Kehadiran Sherly Tjoanda dalam kegiatan nasional itu turut menjadi perhatian publik. Sebagai kepala daerah perempuan di Maluku Utara, Sherly dikenal aktif menghadiri berbagai agenda nasional yang berkaitan dengan pembangunan daerah, pemberdayaan masyarakat, hingga penguatan sektor pertanian dan perikanan yang menjadi tulang punggung ekonomi di kawasan kepulauan.
PENAS XVII sendiri menjadi ajang strategis untuk memperkuat kolaborasi antara pemerintah pusat, pemerintah daerah, petani, nelayan, serta berbagai pemangku kepentingan lainnya. Melalui kegiatan ini, berbagai inovasi, teknologi, dan kebijakan sektor pertanian dan kelautan diperkenalkan guna meningkatkan produktivitas dan kesejahteraan masyarakat.
Dalam kesempatan tersebut, Presiden Prabowo menegaskan pentingnya peran petani dan nelayan sebagai garda terdepan dalam menjaga ketahanan pangan nasional. Pemerintah, kata Presiden, akan terus memberikan dukungan melalui berbagai program yang bertujuan meningkatkan produksi pangan, memperkuat infrastruktur pertanian, serta memperluas akses pasar bagi hasil produksi masyarakat.
Di tengah jalannya acara, momen penyebutan nama Sherly Tjoanda dan respons meriah dari peserta menjadi salah satu perhatian tersendiri.

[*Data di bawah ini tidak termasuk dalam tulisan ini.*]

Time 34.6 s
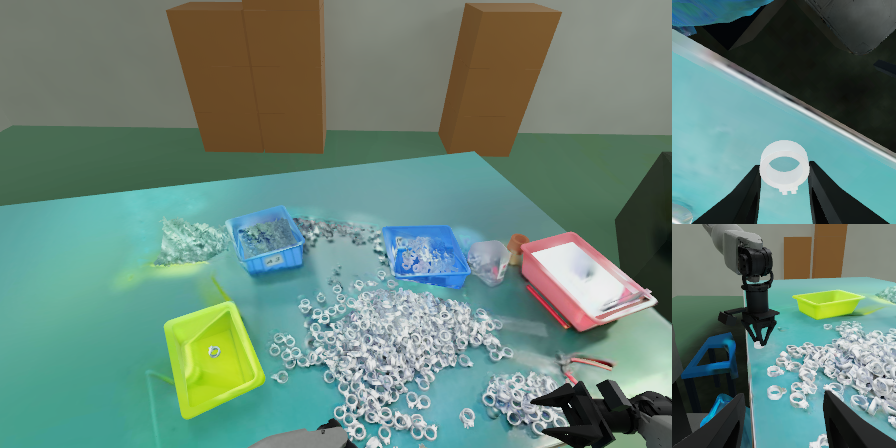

Banyak peserta terlihat tersenyum dan menikmati suasana santai yang tercipta setelah candaan Presiden tersebut.Sambutan hangat yang diberikan warga Gorontalo kepada Sherly dinilai mencerminkan tingginya perhatian masyarakat terhadap para pemimpin daerah yang hadir dalam agenda nasional tersebut. Momen itu sekaligus menjadi gambaran keakraban yang terjalin antara pemerintah pusat, pemerintah daerah, dan masyarakat dalam upaya bersama membangun sektor pertanian dan perikanan Indonesia.